A government contractor appears to have used “incorrect and potentially misleading” information to win disability assessment contracts worth nearly £400 million, according to a committee of MPs.
The public accounts committee used evidence provided by Disability News Service (DNS) to make the claims in a report published today (Friday) on the implementation of the new personal independence payment (PIP).
The concerns were first raised in a joint investigation by DNS and the disabled journalist Richard Butchins.
DNS supplied the committee’s chair, Labour MP Margaret Hodge, with the tender document used by Atos to win the contract, as well as copies of news stories run by DNS.
And in March, Butchins briefed Hodge on the scandal before her committee grilled Lisa Coleman, an Atos senior vice president.
Hodge said today: “We are concerned that Atos appears to have included incorrect and potentially misleading information in its bid for the contract.
“Atos stated in its tender document that it had ‘contractual agreements’ in place with a national network of 56 NHS hospitals, 25 private hospitals and over 650 physiotherapy practices to provide assessments. This turned out not to be true.
“The [Department for Work and Pensions] should challenge claims made in bids, so that it can demonstrate it has not relied on inaccurate or exaggerated information when awarding contracts.”

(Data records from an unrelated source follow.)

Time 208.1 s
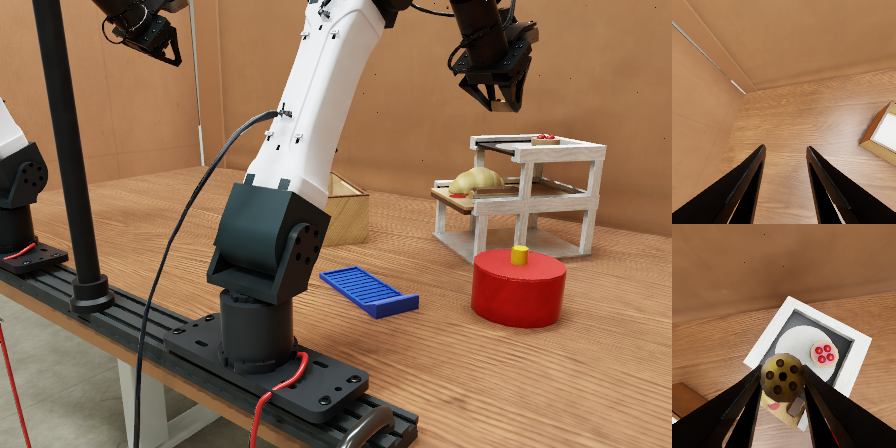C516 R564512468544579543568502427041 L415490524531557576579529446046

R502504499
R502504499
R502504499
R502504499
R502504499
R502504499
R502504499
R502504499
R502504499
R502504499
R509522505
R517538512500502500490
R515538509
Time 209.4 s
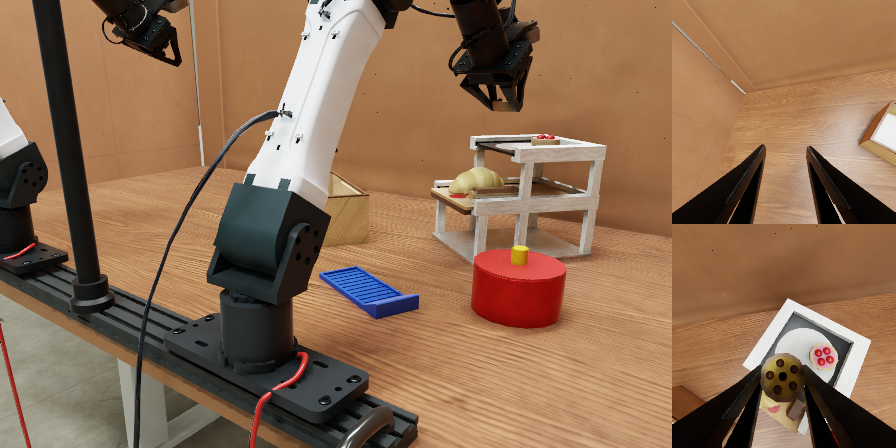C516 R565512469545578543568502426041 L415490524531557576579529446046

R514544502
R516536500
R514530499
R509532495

She added: “We would have expected the department to have exercised particular caution in letting this contact, given the poor performance of Atos on work capability assessments.
“The department must take into account previous performance on similar work when running a procurement.”
DNS had passed concerns to the committee about the way the company won the contract to assess PIP claimants across London and the south of England.
Atos had boasted of its “extensive” network of 16 NHS trusts, two private hospital chains, and four physiotherapy providers, all of which it said would provide sites where the PIP tests would take place.
But in the months after the contract was awarded, all but four of the NHS trusts and both of the private hospital chains dropped out.
Atos had stated in the tender that it had a network of 740 assessment sites across London and the south of England, but after the contract was signed, it only managed to secure 96 assessment centres, including not a single one covering a vast sweep of north London, and only one in Suffolk and one in Cambridgeshire.
Because there are so many fewer centres, thousands of disabled people are facing delays in being assessed, and longer and more complicated journeys to reach their assessments, often by inaccessible public transport.
Butchins told DNS: “It’s good to see that the results of our long and thorough investigation into the tender bid by Atos for PIP have finally been taken seriously by parliamentarians and that the public accounts committee have taken on board the fact that private providers will promise things they cannot deliver in order to gain multi-million pound contracts and that the DWP will collude in this sort of ‘snake oil’ salesmanship.
“The people who suffer are the poor and vulnerable when they are perceived as either a burden on the public purse or a revenue stream by corporations.”